Capiamo molto di noi stessi quando mettiamo a fuoco il nostro “modello di realtà” che è il nostro credo sul mondo che riteniamo essere vero. E’ costruito intorno a certi presupposti e spesso non ci permette di crescere, o diversamente ci da un’enorme possibilità di crescita.

Come coach penso che la nostra prima missione sia quella di aiutare il coachee ad avere una visone chiara su ciò che definisce realtà.  Molto spesso la realtà del coachee è fatta di rigide convinzioni e richieste sulla vita che, spesso, formano un pensiero dogmatico che non solo può aumentare ansie, stress, conflitti e risentimento, ma aumenta anche le difficoltà dal riprendersi da situazioni ed eventi stressanti.

Attraverso il coaching, il cliente deve vedere che le sue convinzioni possono diventare “flessibili” e di conseguenza sviluppare le consapevolezza che molte cose nella vita sono fuori dal nostro controllo e sono caratterizzate dalla non colpevolizzazione, dalla tolleranza al disagio e dall’accettazione incondizionata.

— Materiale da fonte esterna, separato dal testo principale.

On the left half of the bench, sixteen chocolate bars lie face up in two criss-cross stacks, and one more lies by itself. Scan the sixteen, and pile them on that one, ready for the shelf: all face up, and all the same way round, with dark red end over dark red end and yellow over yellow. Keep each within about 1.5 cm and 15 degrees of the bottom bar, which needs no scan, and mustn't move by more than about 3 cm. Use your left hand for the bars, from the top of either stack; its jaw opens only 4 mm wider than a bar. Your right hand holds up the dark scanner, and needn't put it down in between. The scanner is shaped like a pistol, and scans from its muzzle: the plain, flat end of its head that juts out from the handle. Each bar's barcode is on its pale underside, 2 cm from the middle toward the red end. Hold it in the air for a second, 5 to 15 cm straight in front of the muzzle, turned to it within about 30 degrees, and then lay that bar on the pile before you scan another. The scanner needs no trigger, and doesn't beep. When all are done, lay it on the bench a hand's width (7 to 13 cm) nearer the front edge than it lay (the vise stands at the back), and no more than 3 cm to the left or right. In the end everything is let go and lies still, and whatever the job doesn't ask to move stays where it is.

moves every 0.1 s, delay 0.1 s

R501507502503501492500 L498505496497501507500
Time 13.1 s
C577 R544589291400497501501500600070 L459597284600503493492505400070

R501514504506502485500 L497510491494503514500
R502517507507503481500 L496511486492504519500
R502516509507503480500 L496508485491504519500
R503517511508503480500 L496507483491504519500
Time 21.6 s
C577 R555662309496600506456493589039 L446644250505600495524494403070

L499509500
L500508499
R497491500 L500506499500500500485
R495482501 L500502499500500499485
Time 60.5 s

Quante volte sentiamo dai nostri clienti frasi come “Per me non riuscirci sarebbe un fallimento” “Se le cose vanno così allora io non ce la faccio”.

Il coaching deve portare il cliente a diventare meno rigido nelle sue credenze sulla vita, a pensare che le scelte che si compiono non sono per sempre, a sostituire le richieste con preferenze flessibili che determinano aspettative più realistiche per sé stessi e per gli altri, a pensare non a ciò che dovrebbe accadere ma a ciò che preferisse accadesse. Quando alla fine di una sessione la riformulazione diventa   “Vorrei riuscirci, ma se così non fosse posso tollerare il fallimento”, ciò significa che il cliente ha compreso che il modello di realtà può e dove essere flessibile.

Per chi non ha ancora affrontato l’esame per l’ottenimento della credenziale ICF , questo potrebbe essere un punto su cui riflettere, perché è ciò che la competenza 7 del codice ICF recita: “Genera Consapevolezza”, ed è ciò che, nella mia esperienza, determina una buona sessione d’esame, far sì che il coachee si sposti dal punto di partenza e riesca a riformulare in maniera più flessibile. Il nostro compito è aiutare il cliente a riconoscere il “pensiero rigido” e a sostituirlo.

Ovviamente nella pratica non sempre avviene nell’immediato. Noi come coach dobbiamo alimentare la fiducia nel coachee e nel nostro lavoro di coach, ricordando, per primi a noi stessi, che una volta gettato il seme, bisogna avere la capacità di aspettare il raccolto, proprio perché dobbiamo essere noi i primi ad avere un modello di realtà flessibile.